28/10/2007 Ca fait mal3 427,83
Des chiffres.
Mis bout-à-bout comme ça, on ne croirait pas... mais si.
Je viens de réaliser. Seulement maintenant, je n'avais pas vraiment fait la conversion.
Bon, depuis le passage à l'Euro, j'avoue que je m'y suis mise assez rapidement. Mais je n'ai plus vraiment de valeurs monétaires sûres.
Quand je paye 5€, j'ai l'impression de ne rien débourser. Ca défile beaucoup plus vite.
Je ne sais pas vous mais j'ai souvent gagné au Monopoly...
3 427,83 francs, c'est le prix que l'on a le droit de payer pour s'inscrire en Doctorat, sans repasser par la case départ (bah, non, tu es déjà à +5, il ne faut pas s'arrêter en si bon chemin).
Minimum 3 années à en chier sur une thèse de plus de 500 pages sur un sujet tellement resserré qu'il n'en a plus d'intérêt.
Plus de 500 pages qui ne seront lues que par une petite dizaine de personnes (comprenant l'auteur, les cinq membres du jury, et s'ils en ont le courage, quelques personnes de votre entourage - très proche).
Un mince auditoire, pour un travail de longue haleine, plongeant le chercheur dans une quasi-léthargie, un mutisme unilatéral et de multiples dépressions.
Et pour la modique somme de 3 427,83 francs (soit 522,57€), vous avez le droit de vous incrire pour UNE ANNEE (à renouveler, donc, jusqu'à la fin du contrat, soit minimum 3 fois), avec comme avantages : 0 centime de revenu, un job annexe qui vous pourrit le semblant de vie sociale qu'il aurait pu vous rester, à peine 25 heures de cours (seminaires/unités, appelez ça comme vous voulez) par an, et la joie d'avoir une réponse à vos question au minimum 2 ou 3 mois plus tard, si vous êtes chanceux (directeur de thèse compris, intervenants divers, etc.). De longs moments de silence intérieurs.

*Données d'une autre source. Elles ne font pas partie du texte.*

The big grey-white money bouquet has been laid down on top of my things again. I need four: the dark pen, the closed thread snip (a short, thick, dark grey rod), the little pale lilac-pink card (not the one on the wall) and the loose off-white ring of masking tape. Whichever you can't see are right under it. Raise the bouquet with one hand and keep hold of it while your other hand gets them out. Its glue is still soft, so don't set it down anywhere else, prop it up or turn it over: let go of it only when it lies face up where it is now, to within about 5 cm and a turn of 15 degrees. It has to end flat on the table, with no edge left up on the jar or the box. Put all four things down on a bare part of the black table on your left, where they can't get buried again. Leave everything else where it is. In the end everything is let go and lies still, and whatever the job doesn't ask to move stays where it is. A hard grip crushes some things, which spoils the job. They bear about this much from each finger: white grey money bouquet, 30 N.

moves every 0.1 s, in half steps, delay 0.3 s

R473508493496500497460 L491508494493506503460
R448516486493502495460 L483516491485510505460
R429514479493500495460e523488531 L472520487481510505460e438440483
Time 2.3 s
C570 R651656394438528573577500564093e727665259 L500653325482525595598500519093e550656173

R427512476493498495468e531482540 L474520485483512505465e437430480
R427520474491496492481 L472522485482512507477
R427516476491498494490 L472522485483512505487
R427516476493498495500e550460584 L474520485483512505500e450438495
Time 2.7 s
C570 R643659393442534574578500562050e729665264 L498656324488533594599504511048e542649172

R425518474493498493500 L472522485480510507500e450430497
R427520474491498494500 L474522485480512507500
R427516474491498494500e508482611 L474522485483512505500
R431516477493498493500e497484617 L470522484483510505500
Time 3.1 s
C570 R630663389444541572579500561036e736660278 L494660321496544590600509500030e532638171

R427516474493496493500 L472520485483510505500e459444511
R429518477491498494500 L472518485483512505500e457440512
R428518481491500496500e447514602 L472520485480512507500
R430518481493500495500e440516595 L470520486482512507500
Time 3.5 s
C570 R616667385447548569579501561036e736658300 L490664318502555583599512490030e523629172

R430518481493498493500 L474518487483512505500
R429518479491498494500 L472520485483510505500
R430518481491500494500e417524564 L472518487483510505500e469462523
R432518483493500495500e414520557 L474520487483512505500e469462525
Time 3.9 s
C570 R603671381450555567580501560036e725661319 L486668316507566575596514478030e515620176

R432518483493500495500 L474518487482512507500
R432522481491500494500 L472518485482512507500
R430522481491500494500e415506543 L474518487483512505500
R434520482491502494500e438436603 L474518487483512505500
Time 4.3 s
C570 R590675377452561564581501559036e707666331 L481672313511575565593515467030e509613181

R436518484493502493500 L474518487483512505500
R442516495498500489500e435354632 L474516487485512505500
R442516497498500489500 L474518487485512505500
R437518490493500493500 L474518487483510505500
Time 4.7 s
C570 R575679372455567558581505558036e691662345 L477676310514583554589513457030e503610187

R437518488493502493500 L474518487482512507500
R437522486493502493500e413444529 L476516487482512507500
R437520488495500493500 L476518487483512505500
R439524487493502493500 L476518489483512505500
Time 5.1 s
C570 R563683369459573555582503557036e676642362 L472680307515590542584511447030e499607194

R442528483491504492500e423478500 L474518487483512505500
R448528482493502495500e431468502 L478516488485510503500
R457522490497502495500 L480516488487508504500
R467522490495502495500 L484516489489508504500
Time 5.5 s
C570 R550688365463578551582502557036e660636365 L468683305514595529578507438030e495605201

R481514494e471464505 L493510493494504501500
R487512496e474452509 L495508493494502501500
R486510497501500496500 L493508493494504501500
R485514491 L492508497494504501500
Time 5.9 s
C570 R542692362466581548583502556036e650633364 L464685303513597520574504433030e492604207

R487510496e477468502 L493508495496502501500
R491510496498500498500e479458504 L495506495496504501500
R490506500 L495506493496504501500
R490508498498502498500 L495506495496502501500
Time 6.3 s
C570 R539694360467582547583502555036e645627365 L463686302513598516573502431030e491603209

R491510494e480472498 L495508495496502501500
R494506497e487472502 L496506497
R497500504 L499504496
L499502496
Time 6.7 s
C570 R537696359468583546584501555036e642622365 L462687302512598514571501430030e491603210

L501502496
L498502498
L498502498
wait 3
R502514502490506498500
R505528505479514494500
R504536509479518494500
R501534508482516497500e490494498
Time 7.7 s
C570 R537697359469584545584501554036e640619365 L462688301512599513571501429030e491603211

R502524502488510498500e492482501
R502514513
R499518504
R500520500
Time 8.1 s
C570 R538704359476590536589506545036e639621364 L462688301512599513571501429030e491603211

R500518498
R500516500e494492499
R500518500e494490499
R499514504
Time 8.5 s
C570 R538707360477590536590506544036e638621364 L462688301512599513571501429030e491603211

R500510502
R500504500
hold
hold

Voilà. Un investissement d'à peu près 1 600€ qui ne vous rapportera rien, sinon une gloire intérieure infime si vous arrivez au terme du marathon avec les honneurs. Avec une chance sur des centaines de décrocher un job dans vos cordes au sortir (l'art pour l'art).
Une perspective tellement réjouissante que pour le moment j'ai dû travailler en tout et pour tout 4 journées de 8 heures... lu quelques 25 petits bouquins... en gros, je n'ai pas vraiment commencé...
Et puis, je n'ai pas vraiment de sujet... Une vague idée. Des questions qui ne trouvent pas d'interlocuteurs pour y répondre...
Et ma voix qui se barre en vacances, avec mon pote le sommeil.
Il y a franchement des jours où on se demande ce qu'on fait là.
On se demande pourquoi le jour de son orientation en fac on n'est pas resté couché... On aurait peut-être pu faire autre chose après tout ?
Mais on y va. On fonce, c'est ça qu'on aime, et pas autre chose. Et puis, on est plutôt doué pour ça faut dire. Peut-être à peine assez motivé(e)... Peut-être à peine assez de confiance en soi et d'audace.
Et le pire c'est qu'avec tout ça, on ne perd pas la face. On sourit au monde et on lui fait même des blagues.
Et plus on s'enlise dans le doute, plus on se prélasse, et plus on profite de la vie. En attendant de voir ce que deviendront ces questions, ces euros, ces pages encore vierges d'un travail motivant mais tellement repoussant...
J'allais me coucher et je me suis dit : "Ah quand même!".
"- Un problème M'zelle?
"- Non, tout va bien, la même chose s'il vous plaît."
Glurps.
Une bonne nuit à toi qui passes dans le coin...
Une bonne journée à toi qui t'arrêtes furtivement en ces lieux...
Je range mes états d'âmes.
...
Qu'est-ce que tu ne ferais pas pour la peau? (et tout ce qu'on aurait dû faire)
Bouh!
(Et n'oubliez pas que cette nuit nous dormons une heure de plus! J'en ai bien besoin, pas vous?)